UNITED STATES OF AMERICA
BEFORE THE
FEDERAL ENERGY REGULATORY COMMISSION

Interregional Transfer Capability )
Study: Strengthening Reliability )                        Docket No. AD25-4-000
Through the Energy Transformation )

Initial Comments of the R Street Institute

I. Background and Summary

           On June 3, 2023, President Joe Biden signed the Fiscal Responsibility Act into law.[1] That law required the North American Electric Reliability Corporation (NERC), as the nation’s Electric Reliability Organization, to “conduct a study of total transfer capability as defined in section 37.6(b)(1)(vi) of title 18, Code of Federal Regulations, between transmission planning regions.”[2] On Nov. 19, 2024, NERC submitted to the Federal Energy Regulatory Commission (FERC, or the Commission) the required Interregional Transfer Capability Study (Study). On Nov. 25, 2024, FERC issued a Notice of Request for Comments on the Study.

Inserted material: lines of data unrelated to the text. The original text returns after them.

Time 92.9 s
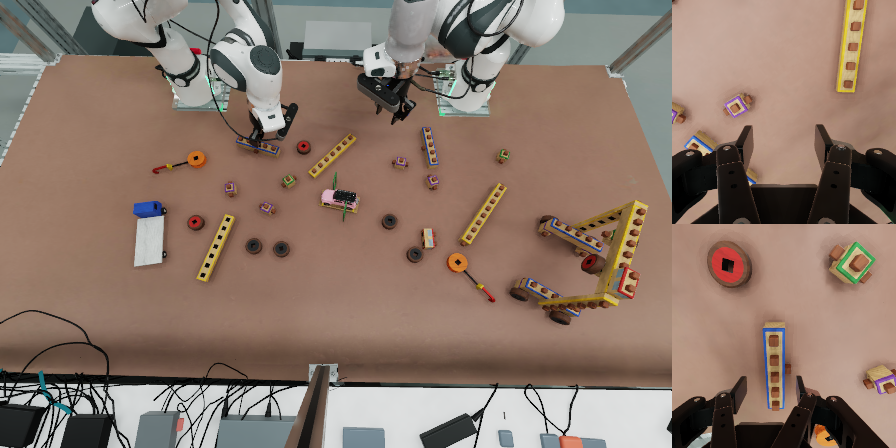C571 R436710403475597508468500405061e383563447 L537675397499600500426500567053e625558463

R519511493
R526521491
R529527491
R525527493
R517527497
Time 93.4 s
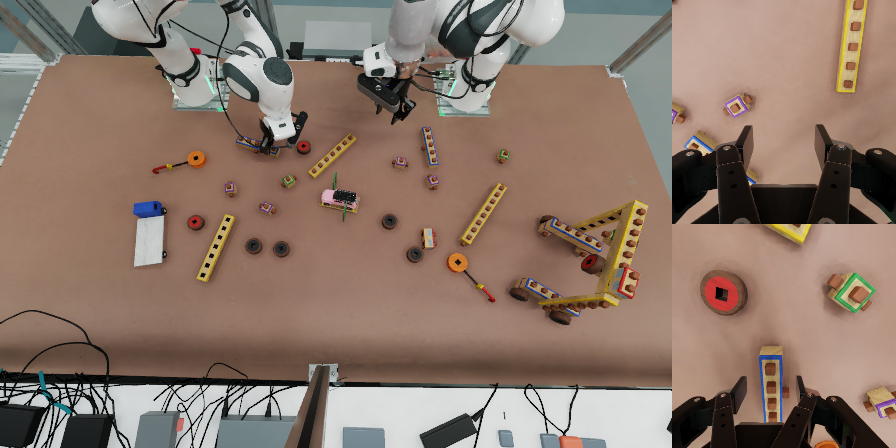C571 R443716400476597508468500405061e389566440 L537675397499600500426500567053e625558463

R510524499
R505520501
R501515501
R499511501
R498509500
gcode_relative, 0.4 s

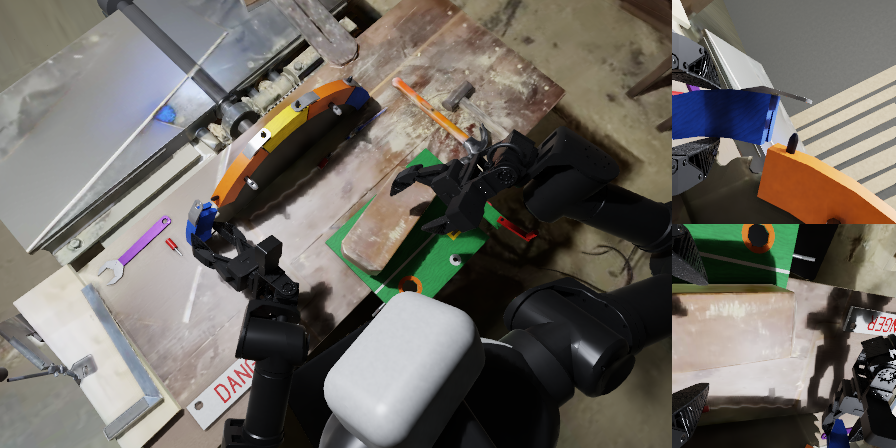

           The result of NERC’s Study is clear: Our country’s current electricity system is inadequate to reliably meet customer demand going forward. NERC’s efforts underscore this insufficiency on a reliability basis.[3] However, what remains to be seen are the opportunities to cost-effectively expand our interregional transmission capabilities. Said differently, Congress did not ask NERC, and NERC did not study, whether building or using interregional transmission could lower retail electric bills or meet demand in a more cost-effective manner.

           NERC’s Study did confirm the validity of Congress’s interest and concerns and should prove helpful as lawmakers and regulators seek to address legal and regulatory barriers to regional and interregional transmission development. The study also buttresses the sagacity of Congress’s preference to not initially mandate uniform interregional transfer capabilities.[4] As the report notes, a uniform approach to regional transfer capabilities would be “inefficient and ineffective.”[5]

II. Benefits of the Study

            The Study’s ability to provide the public with the bimodal state (winter and summer) of transfer capabilities in the near future helps underscore the work that has been done to date and the relative inadequacy of capabilities in certain parts of the country, or in certain seasons. NERC was fairly clear that its “recommendations should be considered as a starting point, prioritizing those areas where the study suggests significant reliability improvements.”[6] This level-setting is helpful in identifying the current state of the bulk power system and should serve to best inform solutions to actual, rather than perceived, shortcomings of our national grid. Although it provides a great starting point to discern the work that awaits the industry, the Study does not provide the complete picture needed to support a massive buildout of transmission infrastructure across the nation. Initially, as NERC makes clear, its “prudent additions” are technical in nature, and not based on economic justifications.[7]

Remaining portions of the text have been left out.